Even so, Curtis’ story is one of a brewing storm beneath a precarious surface of normalcy. Plagued by invasive hallucinations, vivid nightmares, and a growing, all-consuming paranoia over an apocalyptic disaster and the people who appear in his visions, the film follows his desperate struggle to keep up a normal facade for his loved ones even as he gives further and further into his debilitating delusions. With a family dependent on him to maintain for the sake of their livelihood, he suffers in silence attempting to understand and quell his growing mental affliction. With every action Curtis does to supposedly protect his family from this storm, the further he pushes them away, the more he puts said livelihood at risk, the more he sinks into despair and shame over his failure to be the provider he once was. 

Shannon plays this descent with a striking fragility. The desperation that crosses his face whenever he is tasked with concealing his deteriorating mental state from his wife (Jessica Chastain), the sadness that fills his normally stern eyes when he can’t help but give in to his irrational compulsion to doomsday prep, Curtis is barely holding it together, thrashing against the tide of his psychosis and unlike the previous films, we are placed right alongside him as he slips away. As we see him vibrate with anxiety trying to hold back the dam of his mounting emotional turmoil, we anticipate an oncoming breaking point with lament. Shannon’s pained performance gives the impression of a man with an unyielding storm brewing at his very core who is doing everything in his power to keep it from breaking to the surface.

Shannon’s performance is probably best remembered for the point where the facade of normalcy finally breaks down in front of the community at a public gathering. Curtis’ internal turmoil finally bubbles over after being pushed over the edge by a friend accusing him of going crazy and Shannon becomes like a fire and brimstone preacher, using his booming voice, severe eyes, and frantic physicality to proclaim the coming of an almighty storm with terrifying intensity. A whirlwind of fear and fury, we witness a man who cannot stand to bottle it up any longer and is forced to explode in a fierce display of indignation for a community that cannot see or comprehend what he has been going through. It is a crowning achievement of Shannon’s nuanced approach to portraying madness that even as he produces this frightening spectacle, we are still moved to empathy by his clear desperation to be heard and believed. 

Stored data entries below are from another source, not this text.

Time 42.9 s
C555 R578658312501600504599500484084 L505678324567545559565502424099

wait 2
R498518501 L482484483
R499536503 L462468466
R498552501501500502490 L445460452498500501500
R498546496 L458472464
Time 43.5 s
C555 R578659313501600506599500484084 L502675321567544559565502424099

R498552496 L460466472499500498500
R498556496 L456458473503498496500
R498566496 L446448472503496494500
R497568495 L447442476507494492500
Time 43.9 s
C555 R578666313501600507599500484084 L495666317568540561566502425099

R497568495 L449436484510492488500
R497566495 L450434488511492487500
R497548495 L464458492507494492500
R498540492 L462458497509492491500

The film concludes with a disquieting moment when Curtis’ apocalyptic visions (somewhat) come true and a violent storm forces him and his family into the storm shelter he had been building over the course of the film. Once the storm effectively passes, Curtis is tasked with opening this door once again and, at the mercy of his paranoias, cannot bring himself to do it. Shannon grants this moment a quiet, tangible desperation as Curtis tries to claw his way out of his delusions and face reality once again through the support of his wife. Acknowledging he has been suffering in isolation and wants nothing more than to be better, Shannon’s soul-stirring vulnerability as he shrinks in terror and crumbles at the benign task of opening a door is possibly the most accomplished piece of acting he has ever committed to film. It is not so much a happy ending as it is a sobering reminder that the internal struggle of mental health only worsens when suffered in silence and healing is an arduous process that can be more debilitating than anything the world could throw down upon you. 

All three films discussed offered distinctly different approaches when it came to portraying madness. Be they visceral and frightening, odd and comical, or sobering and palpable, they all succeed in their own ways in getting you to empathize with their eroding protagonists. Each film works despite the ever-touchy subject of portraying mental illness, and this is all very much due to Shannon’s nuanced and varied approach to his various performances. His incredible skill as a performer to harness his unique talents and physical qualities to give these characters depth beyond their unnamed mental afflictions makes these films unforgettable.